方琴柔弱弱道:「自打苗氏沒了,主君跟謝姐姐的關係,倒是越來越好了。」
另一妾室道:「謝妹妹溫和端莊,只要不惹她,她會善待咱們的,這不比苗氏和大娘子更好相處嗎?」
又一妾室道:「可是,謝氏面容醜陋,連咱們一根手指頭都比不上。讓她成了主君心頭寵,這不是赤裸裸的嘲諷咱們,還不如一個醜婦嗎?」
眾人激烈爭執起來,其中一半都對謝斐頗有微詞。
另一半則覺得,謝斐得寵,若是保持本心,對她們也有好處。
雙方各執一詞,鬧到不可開交之際,香小娘才出來打圓場。
香小娘道:「謝妹妹雖然容貌普通,卻是實打實的好心腸,又曾在主君患病時盡心盡力伺候。主君想必是明白她的心意,所以格外寵愛,這有何不解的?」
都知道裴淵只愛美人,但如果瀕死之際,唯獨謝斐對他一心一意,想必即便是鐵石心腸的人也會被打動。
眾人想通這一點,慢慢也覺得,謝斐得寵,似乎不難理解。
一妾室嘀咕道:「可是,讓一個醜婦占據先機,總叫人遺憾得很。」
眾人心中都是同樣感想。
假裴淵好色,能娶回來做妾的,姿色均是上佳。
所以哪怕是最不起眼的通房,容顏上都要比謝斐偽裝的面貌好許多。
妾室們心思活絡起來,總覺得連謝斐都能得寵,她們何嘗不是機會更大?
馬車出發前往大房的府邸,謝斐見沿街都掛著紅綢,裴家的家丁們撒錢撒糖,敲鑼打鼓,聲勢浩大得很。
「看來大房很重視裴少卿的這位填房夫人,排場擺得不是一般的足。
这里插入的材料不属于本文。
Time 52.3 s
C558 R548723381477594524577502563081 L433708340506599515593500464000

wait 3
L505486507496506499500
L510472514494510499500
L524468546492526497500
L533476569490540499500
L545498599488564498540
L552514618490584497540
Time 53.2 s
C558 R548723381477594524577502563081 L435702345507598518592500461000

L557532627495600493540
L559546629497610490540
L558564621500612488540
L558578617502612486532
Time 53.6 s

」
裴淵懶散地靠坐著,面容上被謝斐畫得略微蒼白了幾分,連嘴唇都沒有血色,反倒多出幾分孱弱俊美的美人姿態來。
他懶洋洋道:「大伯母給兄長娶的新妻,是趙侍郎家的嫡女。對方身份不低,兄長又是續弦,更不能過於低調。」
謝斐好奇道:「我雖聽說過這位趙家姑娘的事,卻沒見過本人,更未相處過。不知她品行才學,是否當真如京城傳言中那般出類拔萃?」
裴淵略顯困惑,「我對京中女眷知之甚少,但以大伯母的眼光,多半名不副實。」
對於鄭夫人的眼光,裴淵不抱任何希望。
謝斐好笑道:「裴少卿是大房長子,更是老太太嫡孫,想必老太太也會多方考察,不會任由鄭夫人獨自決定。」
無論如何,作為弟弟弟妹,裴淵和謝斐自然是希望裴鴻朗能覓得良妻,別再遇上不知分寸的人。
馬車很快到了大房,因裴淵親自來,謝斐又很受鄭夫人喜歡,故而二人剛下馬車,就有家僕來迎接。
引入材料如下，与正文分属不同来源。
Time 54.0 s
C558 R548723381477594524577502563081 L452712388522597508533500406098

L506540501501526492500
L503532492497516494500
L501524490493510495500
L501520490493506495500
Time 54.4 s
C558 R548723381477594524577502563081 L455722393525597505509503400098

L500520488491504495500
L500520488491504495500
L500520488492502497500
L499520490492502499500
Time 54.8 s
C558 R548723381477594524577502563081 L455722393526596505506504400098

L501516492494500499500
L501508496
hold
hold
裴淵從下車後就顯得病懨懨的,多走幾步都喘得上氣不接下氣,由謝斐攙扶著,眼睛卻不老實,看見哪裡有美貌女子,眼珠子都要粘過去了。
謝斐裝作生氣的樣子,狠狠拍打他幾下,他才訕笑著收回視線。
周圍人見了,既鄙夷又覺得好笑。
往常恨不得巴在女人身上的裴大公子,生了一場難以啟齒的病就算了,還要被一個醜婦看管得這麼嚴,當真是可笑極了。
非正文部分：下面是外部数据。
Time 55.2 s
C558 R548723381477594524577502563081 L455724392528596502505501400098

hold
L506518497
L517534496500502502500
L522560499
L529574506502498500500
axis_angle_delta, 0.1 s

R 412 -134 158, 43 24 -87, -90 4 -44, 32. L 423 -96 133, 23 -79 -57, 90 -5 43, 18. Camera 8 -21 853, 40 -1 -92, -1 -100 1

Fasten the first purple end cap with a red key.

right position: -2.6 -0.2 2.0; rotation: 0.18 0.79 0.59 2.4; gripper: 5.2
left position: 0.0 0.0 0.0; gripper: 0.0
裴鴻朗在正門前迎客,遠遠見裴淵和謝斐到了,立即向同僚歉意抱拳,然後大步走來。
他身著喜服,滿臉喜悅,上來便道:「淵弟,弟妹,你們來得正好,快替我招呼一下,我都要忙不過來了。」
裴淵咳了兩聲,低低道:「我這樣子,人人都唯恐避之不及,還是先去廳內找個角落待著,免得……」
「瞎說什麼?」裴鴻朗正色道:「你是我弟弟,誰要是看不起你,就是跟整個侯府過不去!」
(本章完)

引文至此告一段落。